The amount of money spent on research for a particular energy technology is not the only consideration to determine whether the expenditure is reasonable.
Regarding wind energy, there is only a certain amount of energy that can be extracted from the wind at a given location. Spending more money on research cannot change that one iota. It may be that spending more on wind research could reduce costs and improve reliability, but that’s about all it could do. On the other hand, it is possible that spending more on PV research could improve efficiency and reduce the land area required to collect a given amount of energy. However, both wind and solar are intermittent sources of energy and even with unlimited storage, the capacity would have to be several times greater than that of continuous sources to make them practical. And, the amount of concrete and steel required is several times greater than for nuclear and fossil fueled sources. Probably that cannot be greatly changed.

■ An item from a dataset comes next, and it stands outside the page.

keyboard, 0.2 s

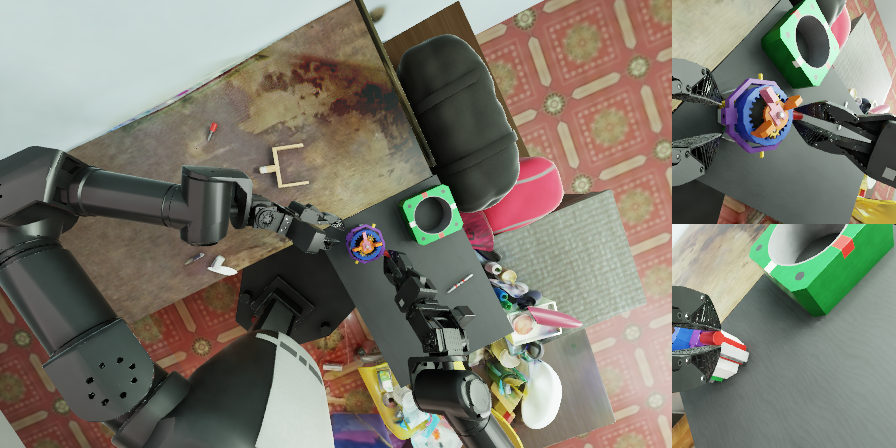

It may be that the subsidizing of nuclear energy is doing no more than compensating for the artificially increasing of costs caused by unnecessary bureaucratic delays. Most of us are familiar with home mortgages. We know that when one buys a house, the cash purchase price is generally less than the cost of the mortgage interest. When a nuclear plant is built and there are constant bureaucratic delays, because of interest the cost of the plant can easily be more than doubled. It is the unnecessary delays that make nuclear power appear too expensive. Approved standardized designs and eliminating unnecessary delays would enable nuclear power to compete with coal power on a direct cost basis. But if the externalities are considered, i.e., the costs of pollution, mining accidents, etc., then nuclear power is cheaper than coal.
Nuclear power has been demonstrated to be far safer than fossil fuel power. Coal plants cause health problems that, while severe, are difficult to pinpoint because generally they simply greatly increase the health problems which would exist anyway whereas nuclear accidents, though infrequent, have a more concentrated and obvious effect.